Gastón Baquero
Llevaba tiempo el Nobel sin
posarse en la frente de alguien absolutamente indiscutible y exento de
presiones ambientales, raciales o políticas. Ya que parece que dejarán morir a Ezra
Pound sin el premio -en el fondo, está pagando una interpretación demasiado
literal del poema del Cid y de sus lecturas juveniles de los clásicos
españoles-, alegra que, por lo menos, el premio no vaya a uno de esos señores
de quienes hay que buscar explicaciones e intrusiones extraliterarias: que si
el año pasado dieron a Rusia su disgusto, que si la raza amarilla está disgustada,
que si a Borges no se le puede dar porque, igual que Rómulo Gallegos, no aplaude
la tiranía cubana…
Samuel Beckett es lo que podemos llamar un Nobel sin muletas, un Nobel por sí mismo, por su sola e imponente obra. Personalmente debo confesar que Samuel Beckett es una de las pocas personas que me dan miedo. Desde que vi en París “Esperando a Godot”, decidí dos cosas con este hombre: no perderme ninguno de sus libros y no permitirle nunca “entrar” en mi mundo interior. Viene de Kafka en ciertos aspectos, pero en Kafka hay siempre una teología, una grandeza del hombre, aun cuando sea víctima de fuerzas terribles e inexorables. En Beckett, la humillación del hombre ante el vacío, la aturdida condición del pobre ser humano, pedalea en torno a un absurdo tan devastador y absoluto, que resulta terriblemente penoso admitirlo.

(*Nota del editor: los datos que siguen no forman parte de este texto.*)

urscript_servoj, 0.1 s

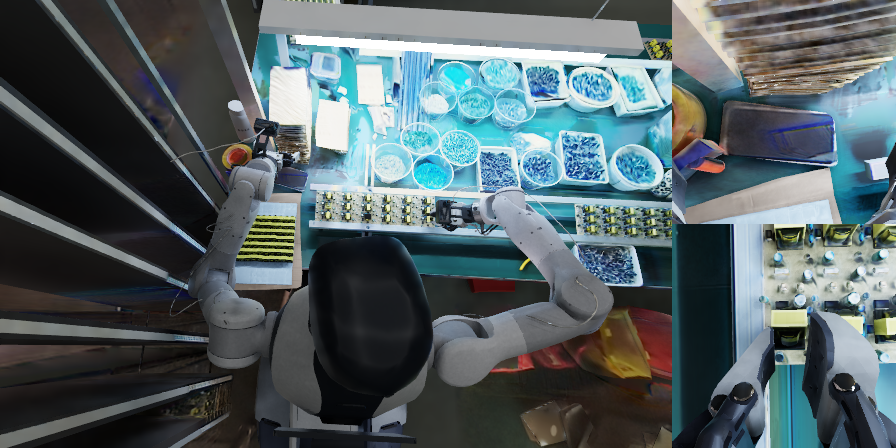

Pero de lo que me propongo hablar en esta pequeña nota de actualidad no es del “caso” Beckett, ni de su significación en las letras contemporáneas (es uno de los autores más imitados, más saqueados y, por lo mismo, de los menos citados), sino de un aspecto poco conocido suyo: el de traductor de poesía escrita en lengua española. A Beckett se le debe nada menos que la traducción de toda una antología de poesía mexicana. Se cumplía así un deseo de la UNESCO, que encarga a grandes figuras unas traducciones, consciente de que el solo nombre de los autores hispanoparlantes, en algunos casos, no dice bastante a los lectores europeos. Así, “Enriquillo” del dominicano Galván (una de las novelas más proespañolas escritas en América) fue traducida por Robert Graves, y las poesías de Gabriela Mistral fueron traducidas por el gran poeta negro americano Langston Hughes. Para la poesía mexicana se escogió a Samuel Beckett. Estimo que sus traducciones resultan muy literales, acaso por afán de fidelidad, que éste es un problema eterno de la traducción, y más en poesía. De la meticulosidad con que trabajó este libro Beckett nos da cuenta, primero, esa fidelidad asombrosa, ese “al pie de la letra” que se observa, y luego, su declaración de que el texto fue revisado por Gerald Brenand. (A ese se le debe, como es sabido, uno de los libros más bellos sobre Andalucía, el titulado “Al sur de Granada, donde, entre otras cosas, hallamos rastros de la visita de Virginia Woolf a España.) pero la poesía es la poesía, y una traducción lo que puede entregar es una noticia del rumbo que se encierra en el poema, pero casi nunca del poema mismo.
Veamos una pequeña muestra de Beckett traductor en un fragmento del conocidísimo soneto "No me mueve mi Dios para quererte", que es habitual en América adjudicarlo a Miguel de Guevara, el michoacano. Donde el poeta pone: "No me tienes que dar porque te quiera, / pues aunque lo que espero no esperara, / lo mismo que te quiero te quisiera"; Beckett traduce: "I need no gift of thee to make me love thee, / for though my present hope werw all despair, / as now I love thee I should love thee still". Y otra vez comprobamos la fidelidad en el famoso piropo de don Francisco A. de Icaza a Granada: "Dale limosna, mujer, / que no hay en la vida nada / como la pena de ser / ciego en Granada"; aquí Beckett pone: "Woman, give him alms, / for in life there is nothing / so terrible as being / eyeless in Granada." Los tropiezos mayores están, lógicamente, al llegar a poetas como Ramón López Velarde, uno de los seis u ocho poetas-poetas que ha dado nuestra América. Pero de todos los autores sale Beckett mostrando por lo menos una enorme voluntad de acertar, y una seriedad absoluta en su oficio. Creo que éstas son características constantes de toda su obra. La elección de poemas fue obra de Octavio Paz. No hay más que decir.